Fabrication and characterization of ZSM‐5@Silicalite‐1 core‐shell composites and their application in hexane catalytic cracking

Fabrication and characterization of ZSM-5@Silicalite-1 core-shell composites and their application in hexane catalytic cracking

Core-shell structure catalysts fabricated demonstrated a volcanic trend in olefins yields with the increase of shell thickness. Controlling shell thickness to 150 nm could manifest the best performance with 27.9 % higher in olefins yields and dramatically improved catalyst lifetime compared with the core catalyst ascribed to passivation of external acid sites by protective shell outside the core to inhibit side reactions considerably.


Abstract

A variety of core-shell structure catalysts with different shell thicknesses were fabricated by hydrothermal coating. Multiple characterization technologies including XRD, SEM, N2 adsorption-desorption, NH3-TPD and IR were employed to explore the physicochemical properties of all the samples, demonstrating that the shell layer was successfully introduced on the exterior of the core.
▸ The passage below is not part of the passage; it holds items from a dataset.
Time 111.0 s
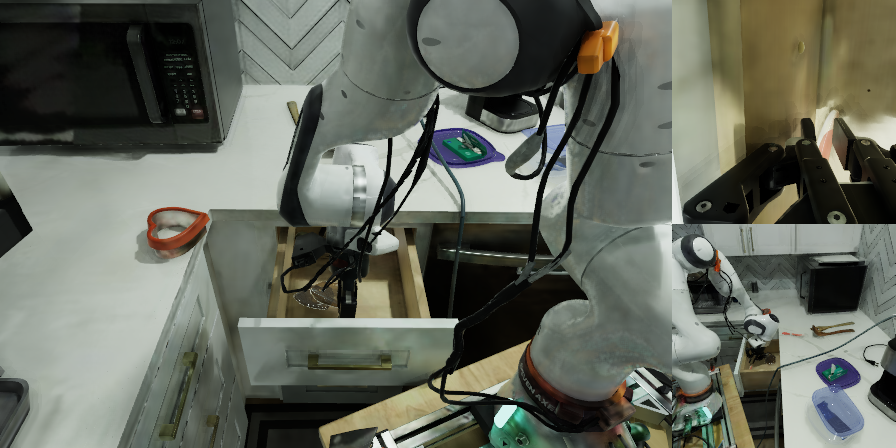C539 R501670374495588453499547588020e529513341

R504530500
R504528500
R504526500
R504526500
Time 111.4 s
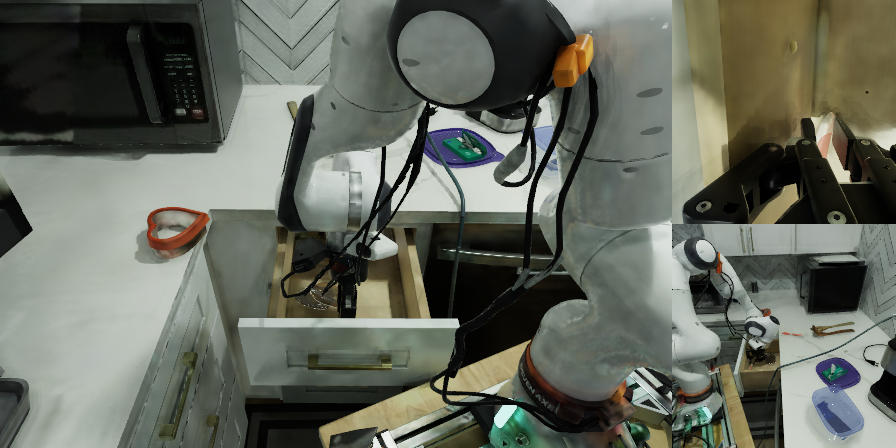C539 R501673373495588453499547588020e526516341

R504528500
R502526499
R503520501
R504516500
The results of hexane cracking disclosed that with the increase of shell thickness, olefins selectivities increased continuously accompanied by a minor decrease of hexane conversion. Only when controlling the shell thickness to 150 nm could manifest the best performance with light olefins yields of 51.1 %, much higher than those of 23.2 % on the core catalyst. On the other hand, the catalyst lifetime was greatly improved, which presented a decrease of only 2.8 % in hexane conversion, relative to 9.7 % on the core catalyst during the reaction period of 80 h. Above exciting phenomenon was attributed to the growth of protective shell outside the core, which passivated the external acid sites greatly, thus side reactions were inhibited dramatically. It is firmly believed that our work provided a novel reference for the production of light oil cracking catalyst in industry, which will make up for the shortage of olefins considerably.